Le festival d’Avignon et le Off sont ensuite un lieu de concentration où tous les professionnels viennent puiser à la source pour nourrir les saisons théâtrales. La dépendance du milieu à cet événement estival est l’occasion d’une remise en question, notamment de la part de David Nathanson. Il n’hésite pas à déclarer qu’il « faudra peut-être à l’avenir envisager d’autres pistes », étant donné « la question de l’hégémonie du festival d’Avignon pour ce qui concerne la programmation ». Le collectif des Sentinelles s’attelle à y réfléchir. Mais trouvera-t-il des solutions, quand on sait que tous les professionnels, des programmateurs aux journalistes, s’y donnent rendez-vous ?

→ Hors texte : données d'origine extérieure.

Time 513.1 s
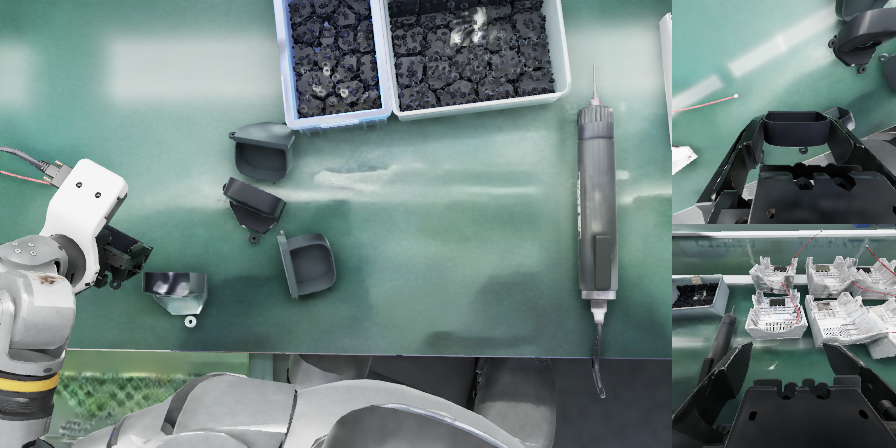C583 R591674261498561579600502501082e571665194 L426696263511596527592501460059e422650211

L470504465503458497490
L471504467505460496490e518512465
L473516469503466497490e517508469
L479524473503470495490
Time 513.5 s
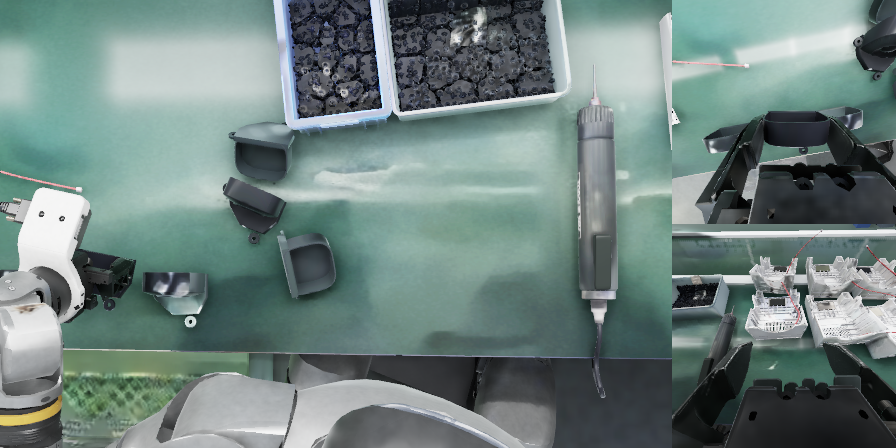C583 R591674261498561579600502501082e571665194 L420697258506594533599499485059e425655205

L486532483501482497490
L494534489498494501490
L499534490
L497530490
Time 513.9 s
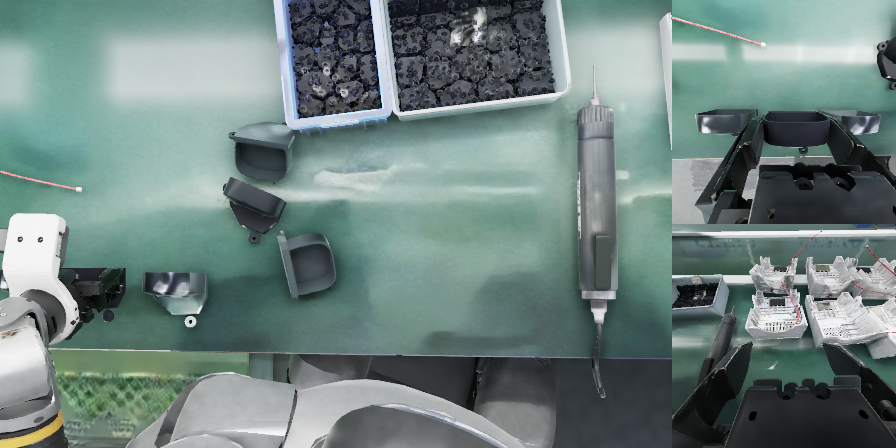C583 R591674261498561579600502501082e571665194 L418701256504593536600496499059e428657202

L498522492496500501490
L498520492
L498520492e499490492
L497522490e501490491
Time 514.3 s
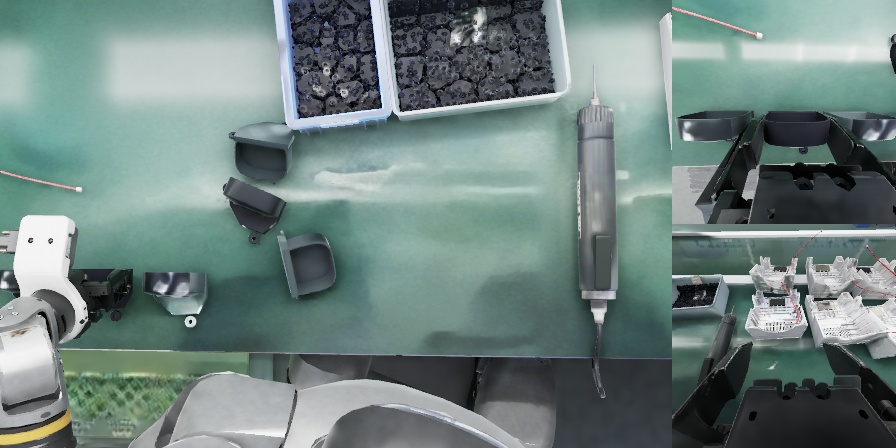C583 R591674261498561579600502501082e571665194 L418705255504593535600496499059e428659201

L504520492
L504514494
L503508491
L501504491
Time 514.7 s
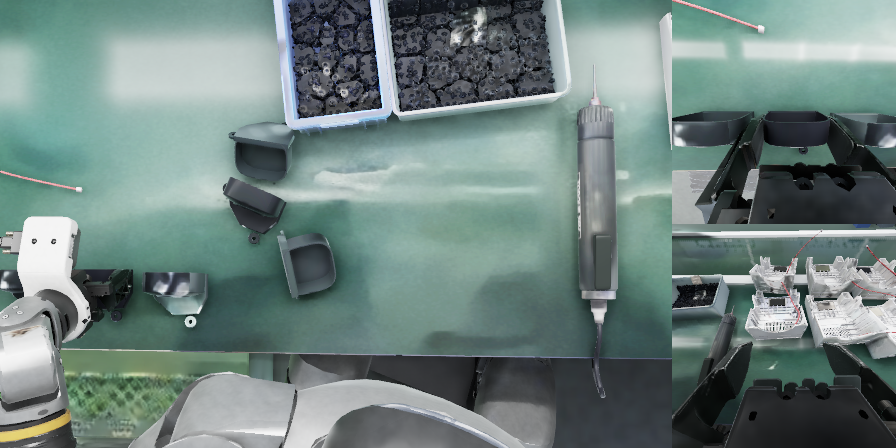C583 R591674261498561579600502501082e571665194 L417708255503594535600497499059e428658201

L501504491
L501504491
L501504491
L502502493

Si l’entreprise semble ainsi titanesque, voire idéaliste, Ronan Rivière partage également ce constat. « Comme directeur d’une troupe indépendante, je suis également partagé entre la crainte de voir le théâtre de cour et de réseaux se faire arroser par les fonds d’urgence au détriment des compagnies indépendantes (totalement étrangères aux arcanes technocratiques de ces aides), et l’espoir secret de voir les troupes artisanales se rassembler et inventer des façons plus solidaires, mutualistes et horizontales de faire du théâtre. Ailleurs qu’à Avignon par exemple ! »

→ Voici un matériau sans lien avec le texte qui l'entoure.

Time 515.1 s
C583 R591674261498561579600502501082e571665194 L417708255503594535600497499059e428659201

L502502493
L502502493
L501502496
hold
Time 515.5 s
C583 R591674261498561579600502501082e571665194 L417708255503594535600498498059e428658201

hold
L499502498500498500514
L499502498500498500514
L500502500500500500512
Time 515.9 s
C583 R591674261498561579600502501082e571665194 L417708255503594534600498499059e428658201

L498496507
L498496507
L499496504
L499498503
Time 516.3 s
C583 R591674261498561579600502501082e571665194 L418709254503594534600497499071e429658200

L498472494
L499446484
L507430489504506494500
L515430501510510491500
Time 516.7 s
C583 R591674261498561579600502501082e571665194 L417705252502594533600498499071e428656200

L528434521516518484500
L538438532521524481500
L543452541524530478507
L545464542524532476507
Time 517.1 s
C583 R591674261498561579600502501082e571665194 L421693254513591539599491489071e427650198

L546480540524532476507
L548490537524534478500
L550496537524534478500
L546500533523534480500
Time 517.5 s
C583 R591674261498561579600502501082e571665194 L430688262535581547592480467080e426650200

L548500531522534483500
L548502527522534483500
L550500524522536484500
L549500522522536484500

Le constat du développement à deux vitesses des créations aidées face à celles qu’ils ne le sont pas, ou pour le dire plus simplement, de la différence de traitement entre le théâtre subventionné et le théâtre indépendant ou privé, ouvre ainsi le directeur de La Voix des Plumes à une réflexion plus large sur les lieux de création, sur l’émergence d’autres scènes que le seul festival d’Avignon, dont l’hégémonie enchaîne finalement plus qu’elle ne permet. « Peut-être que l’annulation du festival, s’il est un coup dur pour nous, ses habitués, donnera de l’air à d’autres idées, d’autres programmations, d’autres envies. Le Off d’Avignon jusqu’ici représentait à la fois notre terrain de jeu et nos chaînes », résume-t-il amèrement.

Si l’on en croit l’espoir de ces deux directeurs de compagnie, le spectacle vivant pourrait peut-être ressortir plus fort, ou en tout cas plus libre, de cette expérience inédite. Telle est leur espérance, leur réflexion et leur engagement pour demain.